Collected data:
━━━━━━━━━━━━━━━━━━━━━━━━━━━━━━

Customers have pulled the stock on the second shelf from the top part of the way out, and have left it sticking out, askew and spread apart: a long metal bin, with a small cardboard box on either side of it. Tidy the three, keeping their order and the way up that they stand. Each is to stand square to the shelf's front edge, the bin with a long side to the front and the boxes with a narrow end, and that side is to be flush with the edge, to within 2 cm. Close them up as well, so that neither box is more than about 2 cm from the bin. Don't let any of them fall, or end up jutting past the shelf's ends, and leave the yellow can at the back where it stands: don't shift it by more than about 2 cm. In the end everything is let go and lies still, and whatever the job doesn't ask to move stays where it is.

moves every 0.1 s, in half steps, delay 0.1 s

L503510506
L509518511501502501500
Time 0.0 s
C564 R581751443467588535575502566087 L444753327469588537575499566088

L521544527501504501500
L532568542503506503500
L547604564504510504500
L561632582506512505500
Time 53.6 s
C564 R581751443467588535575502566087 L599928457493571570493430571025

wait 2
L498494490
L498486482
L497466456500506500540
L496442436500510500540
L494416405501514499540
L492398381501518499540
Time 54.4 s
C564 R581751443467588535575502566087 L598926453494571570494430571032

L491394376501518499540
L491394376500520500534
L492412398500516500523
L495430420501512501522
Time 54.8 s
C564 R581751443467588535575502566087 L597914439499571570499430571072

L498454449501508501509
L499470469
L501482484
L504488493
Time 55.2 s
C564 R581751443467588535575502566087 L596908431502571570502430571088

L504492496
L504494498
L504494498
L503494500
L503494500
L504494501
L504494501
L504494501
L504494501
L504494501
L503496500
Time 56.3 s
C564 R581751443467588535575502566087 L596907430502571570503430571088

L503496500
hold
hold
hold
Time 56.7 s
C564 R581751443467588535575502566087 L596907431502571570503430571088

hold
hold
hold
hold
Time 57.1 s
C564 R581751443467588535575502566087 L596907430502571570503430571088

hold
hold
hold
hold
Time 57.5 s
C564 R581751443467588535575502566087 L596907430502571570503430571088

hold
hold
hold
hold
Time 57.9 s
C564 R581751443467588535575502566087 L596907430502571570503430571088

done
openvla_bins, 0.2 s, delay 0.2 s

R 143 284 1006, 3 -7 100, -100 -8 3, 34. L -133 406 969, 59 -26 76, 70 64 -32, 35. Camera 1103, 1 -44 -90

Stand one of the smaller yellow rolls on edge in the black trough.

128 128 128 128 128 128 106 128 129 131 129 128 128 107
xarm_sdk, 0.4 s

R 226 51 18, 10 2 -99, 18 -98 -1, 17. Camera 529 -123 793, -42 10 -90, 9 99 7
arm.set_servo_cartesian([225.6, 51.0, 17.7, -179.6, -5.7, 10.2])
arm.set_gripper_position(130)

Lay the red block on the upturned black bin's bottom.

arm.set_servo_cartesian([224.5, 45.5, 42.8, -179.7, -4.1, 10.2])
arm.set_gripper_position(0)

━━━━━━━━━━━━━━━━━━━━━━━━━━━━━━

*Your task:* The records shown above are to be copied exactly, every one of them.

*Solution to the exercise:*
Customers have pulled the stock on the second shelf from the top part of the way out, and have left it sticking out, askew and spread apart: a long metal bin, with a small cardboard box on either side of it. Tidy the three, keeping their order and the way up that they stand. Each is to stand square to the shelf's front edge, the bin with a long side to the front and the boxes with a narrow end, and that side is to be flush with the edge, to within 2 cm. Close them up as well, so that neither box is more than about 2 cm from the bin. Don't let any of them fall, or end up jutting past the shelf's ends, and leave the yellow can at the back where it stands: don't shift it by more than about 2 cm. In the end everything is let go and lies still, and whatever the job doesn't ask to move stays where it is.

moves every 0.1 s, in half steps, delay 0.1 s

L503510506
L509518511501502501500
Time 0.0 s
C564 R581751443467588535575502566087 L444753327469588537575499566088

L521544527501504501500
L532568542503506503500
L547604564504510504500
L561632582506512505500
Time 53.6 s
C564 R581751443467588535575502566087 L599928457493571570493430571025

wait 2
L498494490
L498486482
L497466456500506500540
L496442436500510500540
L494416405501514499540
L492398381501518499540
Time 54.4 s
C564 R581751443467588535575502566087 L598926453494571570494430571032

L491394376501518499540
L491394376500520500534
L492412398500516500523
L495430420501512501522
Time 54.8 s
C564 R581751443467588535575502566087 L597914439499571570499430571072

L498454449501508501509
L499470469
L501482484
L504488493
Time 55.2 s
C564 R581751443467588535575502566087 L596908431502571570502430571088

L504492496
L504494498
L504494498
L503494500
L503494500
L504494501
L504494501
L504494501
L504494501
L504494501
L503496500
Time 56.3 s
C564 R581751443467588535575502566087 L596907430502571570503430571088

L503496500
hold
hold
hold
Time 56.7 s
C564 R581751443467588535575502566087 L596907431502571570503430571088

hold
hold
hold
hold
Time 57.1 s
C564 R581751443467588535575502566087 L596907430502571570503430571088

hold
hold
hold
hold
Time 57.5 s
C564 R581751443467588535575502566087 L596907430502571570503430571088

hold
hold
hold
hold
Time 57.9 s
C564 R581751443467588535575502566087 L596907430502571570503430571088

done
openvla_bins, 0.2 s, delay 0.2 s

R 143 284 1006, 3 -7 100, -100 -8 3, 34. L -133 406 969, 59 -26 76, 70 64 -32, 35. Camera 1103, 1 -44 -90

Stand one of the smaller yellow rolls on edge in the black trough.

128 128 128 128 128 128 106 128 129 131 129 128 128 107
xarm_sdk, 0.4 s

R 226 51 18, 10 2 -99, 18 -98 -1, 17. Camera 529 -123 793, -42 10 -90, 9 99 7
arm.set_servo_cartesian([225.6, 51.0, 17.7, -179.6, -5.7, 10.2])
arm.set_gripper_position(130)

Lay the red block on the upturned black bin's bottom.

arm.set_servo_cartesian([224.5, 45.5, 42.8, -179.7, -4.1, 10.2])
arm.set_gripper_position(0)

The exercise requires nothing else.